My bad guy, reviewing the thread I saw your post for the first time, managing to miss it the first time, and you answered both questions properly the first time.
Malacandra
Yes, I did notice the numbers were the same as a previous posting but I was just saying my approach to the solution was different. Whereas everyone else was talking about ‘n’ ways of ordering ‘m’ objects, I went at the problem one card at a time. Different approach but the same answer.
That’s the way I was thinking it through, too. Probably 'cos I was talking about the birthday puzzle not too long ago - as in, how many randomly-selected people do you need before it is odds-on that two have the same birthday (day and month) - and that’s the approach to take with that one.
Not that it matters, but the first acceptable number in that range by that criterion would be 102, while the last would be 987.
Wait, I’m not a math whiz, but shouldn’t calculating the odds stop after the 26th card? After, the next 26 cards will, by definition, be of the opposite suit? Right? No?
I take it you’re looking at the numerator, seeing 2(26!)(26!), and wondering why the second 26! is there?
Focus on the numerator and keep in mind that the numerator alone is not calculating the odds–it’s counting the number of different ways that the black and red cards can be segregated.
The denominator, 52!, counts the number of different ways to arrange all 52 cards, without any restrictions.
In that case, the numerator should count ALL the different ways to segregate the cards (then divide by 52! to get the probability we want).
If we just have one factor of 26! in the numerator, we’ve counted all the different ways to arrange, say, all the black cards amongst themselves, but we’ve completely ignored all the different ways to arrange the red cards amongst themselves. Even assuming that all the red cards are grouped together, we still need to count the number of DIFFERENT ways this grouping can happen, and that’s why there’s a second factor of 26! in the numerator (along with the 2, indicating the cards can be arrange red first, then black, or black first, then red.
Does that make sense?
Kinda. May I ask it this way (the way I would have attempted to solvce it): You pick any first card (red), then the odds of choosing a red second card has to be 25 of 51, then 24 of 50, then 23 of 49…2 of 28, 1 of 27. And you stop right there, as the odds of all the next cards being the opposite suit are 100%. I don’t know how to express it mathematically, but shoudn’t the idea be
26!
52! (stopping at 27)
?
That’s almost perfect, only realize that the first card might be black rather than red. So your answer should be exactly double what you have:
2(26!)
52! (stopping at 27)
Now compare this with the given answer:
(2*26!*26!)/52! = 2(26!) [26!/52!]
I grouped it this way so we could focus on [26!/52!] which, written out, is
26 * 25 * 24 *… * 1
52 * 51 * 50 * … * 1
Notice that a lot of those factors cancel out, leaving:
1
52! (stopping at 27)
and so the given answer is
2(26!)
52! (stopping at 27)
which is exactly the same as your answer!
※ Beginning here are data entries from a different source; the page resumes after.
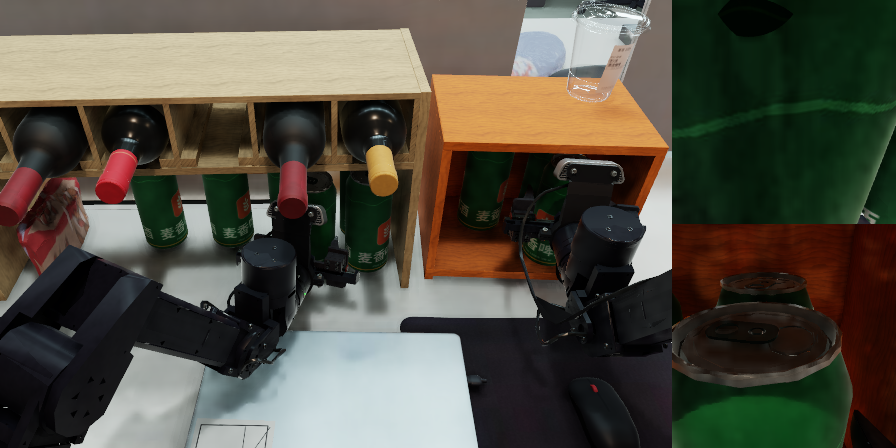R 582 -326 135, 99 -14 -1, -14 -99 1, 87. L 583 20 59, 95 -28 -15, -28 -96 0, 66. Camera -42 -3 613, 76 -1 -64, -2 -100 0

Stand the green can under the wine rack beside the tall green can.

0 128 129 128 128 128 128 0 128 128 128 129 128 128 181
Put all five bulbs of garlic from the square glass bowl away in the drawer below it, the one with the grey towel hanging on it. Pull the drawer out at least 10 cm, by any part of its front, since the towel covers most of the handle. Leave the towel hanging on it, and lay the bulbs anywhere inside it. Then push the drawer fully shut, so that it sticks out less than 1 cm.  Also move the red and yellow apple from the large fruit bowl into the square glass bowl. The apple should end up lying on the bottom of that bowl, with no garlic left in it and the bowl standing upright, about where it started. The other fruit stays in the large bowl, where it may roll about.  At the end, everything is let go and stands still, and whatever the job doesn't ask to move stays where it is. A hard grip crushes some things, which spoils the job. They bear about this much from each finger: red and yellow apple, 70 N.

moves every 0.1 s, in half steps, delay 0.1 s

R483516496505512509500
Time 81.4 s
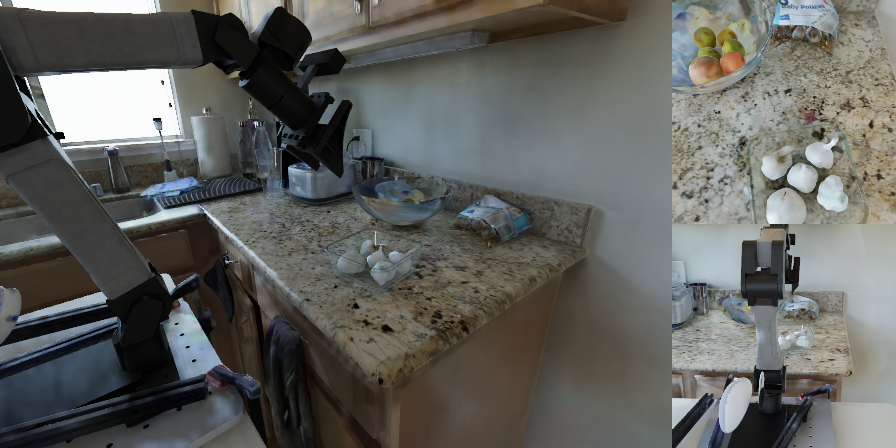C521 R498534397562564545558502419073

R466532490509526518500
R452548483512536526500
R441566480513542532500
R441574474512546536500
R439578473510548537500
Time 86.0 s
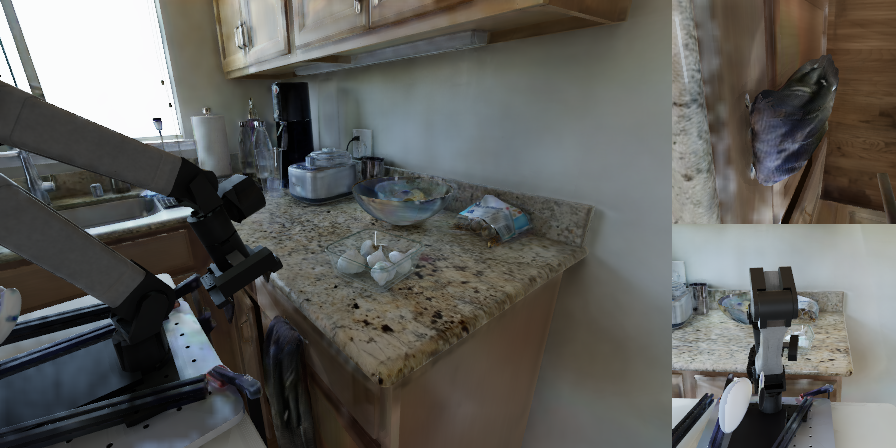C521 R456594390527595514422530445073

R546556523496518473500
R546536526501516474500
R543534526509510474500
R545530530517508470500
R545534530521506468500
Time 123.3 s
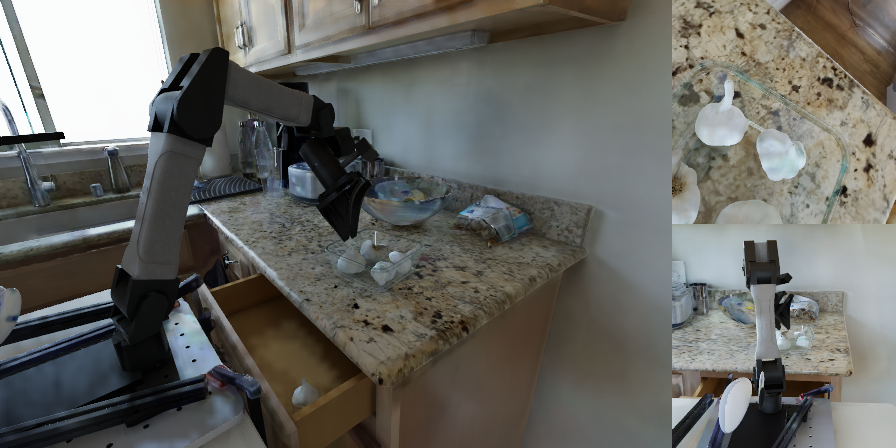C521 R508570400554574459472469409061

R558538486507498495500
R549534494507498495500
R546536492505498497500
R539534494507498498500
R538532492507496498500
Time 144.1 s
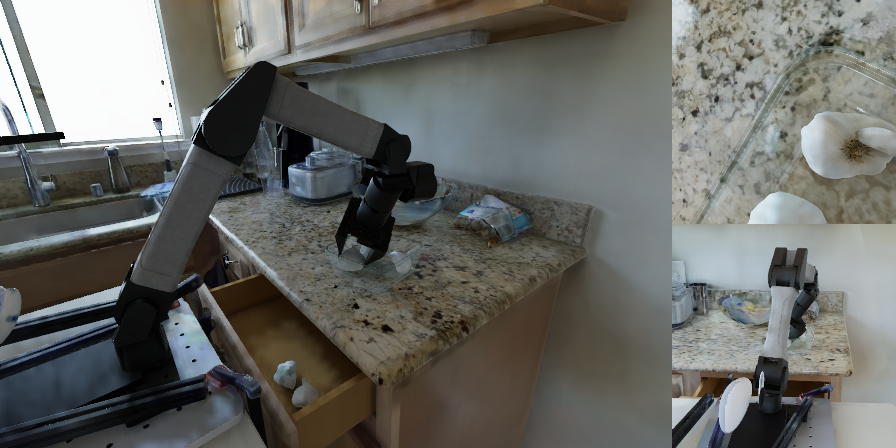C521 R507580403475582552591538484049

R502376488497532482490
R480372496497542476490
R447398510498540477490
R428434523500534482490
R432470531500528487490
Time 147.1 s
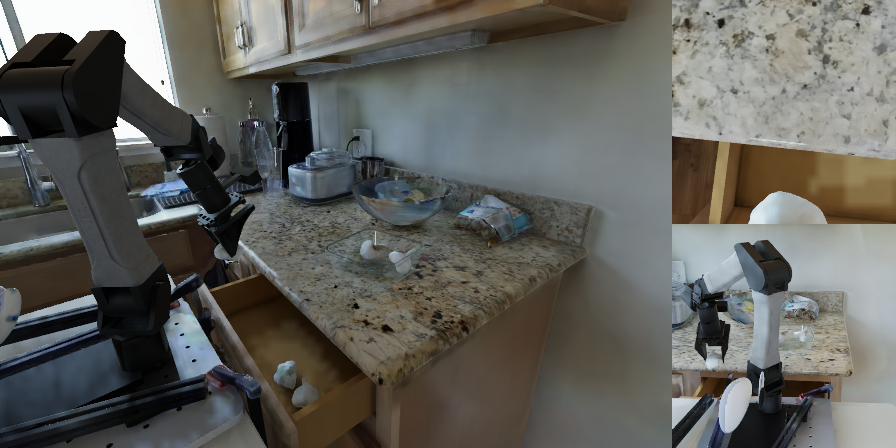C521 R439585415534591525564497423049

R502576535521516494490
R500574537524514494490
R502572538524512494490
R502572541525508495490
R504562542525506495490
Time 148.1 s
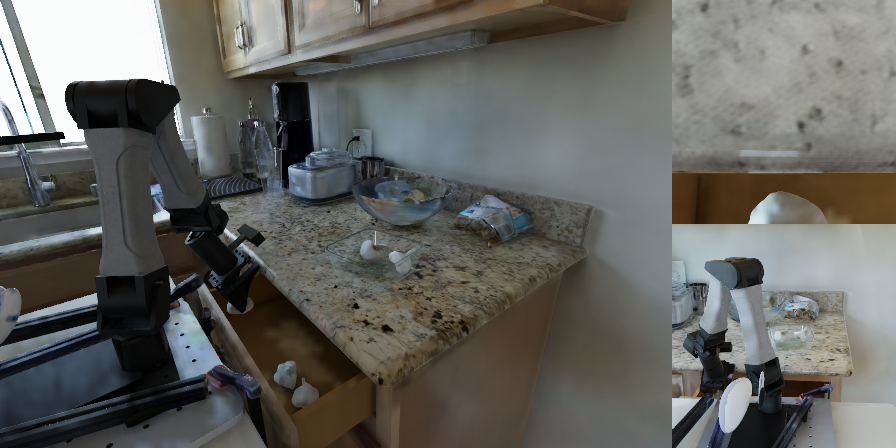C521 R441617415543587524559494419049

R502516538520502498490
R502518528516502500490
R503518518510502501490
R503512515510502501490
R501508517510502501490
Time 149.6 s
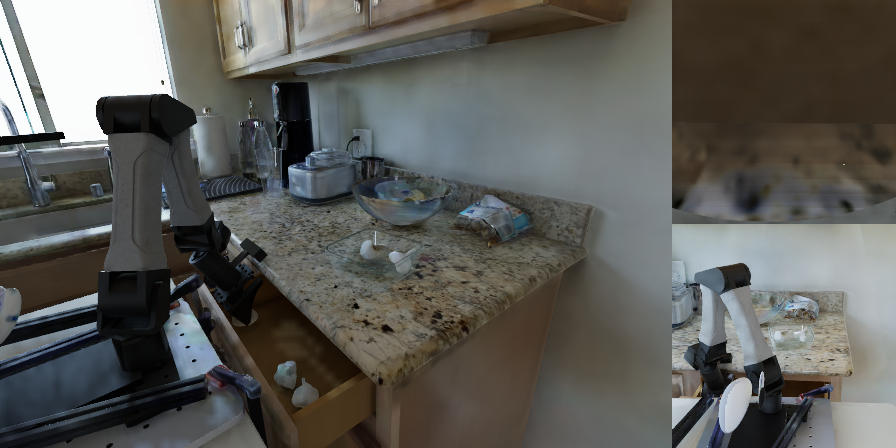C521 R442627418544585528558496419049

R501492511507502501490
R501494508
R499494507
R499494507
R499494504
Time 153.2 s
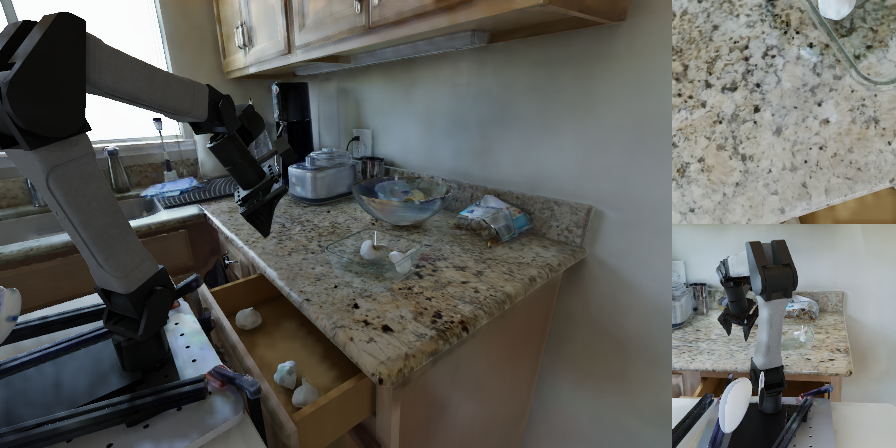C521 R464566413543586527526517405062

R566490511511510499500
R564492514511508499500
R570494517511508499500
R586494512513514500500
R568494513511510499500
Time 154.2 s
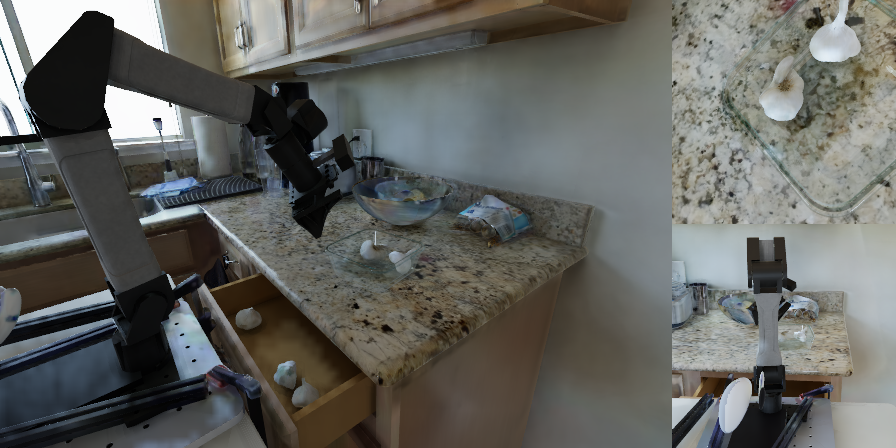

I think the difference between the two approaches is what might be confusing you:
Your method calculates the probability “directly”, more or less (calculating the probability of each individual card being the correct color). The other method treats it as a combinatorial (counting) problem: Count how many different ways there are to segregate the red and black cards, then count how many different ways there are to arrange all 52 cards, period. Now divide to get the probability.
Maybe I’m more of a math whiz than I thought. Thanks for the hand-holding. One question though—why do you need the 2 in the numerator. Shouldn’t it be there only if you cared if you started with red or black?
Maybe a better way to ask it is: what would that equation look like if you mandated that you start with red?
If you mandated that you start with red, the probability would be what you had in your previous post:
26!
52! (stopping at 27)
Of course, if you don’t care whether the first card is black or red, it’s a little different. In talking through the above solution, we would say, “there’s a 26 out of 52 chance that the first card is red; a 25 out of 51 chance for the second card,…”
However, if we don’t care if the first card is red or black, there’s no probability involved for the first card–that first card can be any one of the 52.
From there, we would say, “There’s a 25 out of 51 chance the second card MATCHES the first, a 24 out of 50 chance the third matches the first two,…” This gives the correct probability:
25!
51! (stopping at 27)
This is exactly the same as (2*26!*26!)/52!:
(2*26!*26!)/52! =
52(25!)(26!)
__________________ =
52(51!)
(25!)(26!)
___________________ =
51!
25!
51! (stopping at 27)
Excellent. Except for the step above. I don’t see how they are equal. My apologies if I’m being dense.
No problem. We can write 26! as 26(25!) (both are the product of all positive integers less than or equal to 26). Same thing for 52!, it’s equal to 52(51!).
So (2*26!26!)/52! = 226(25!)(26!) / [52(51!)] = 52(25!)(26!) / [52(51!)]
Nice. Thanks. But high school never seemed further off.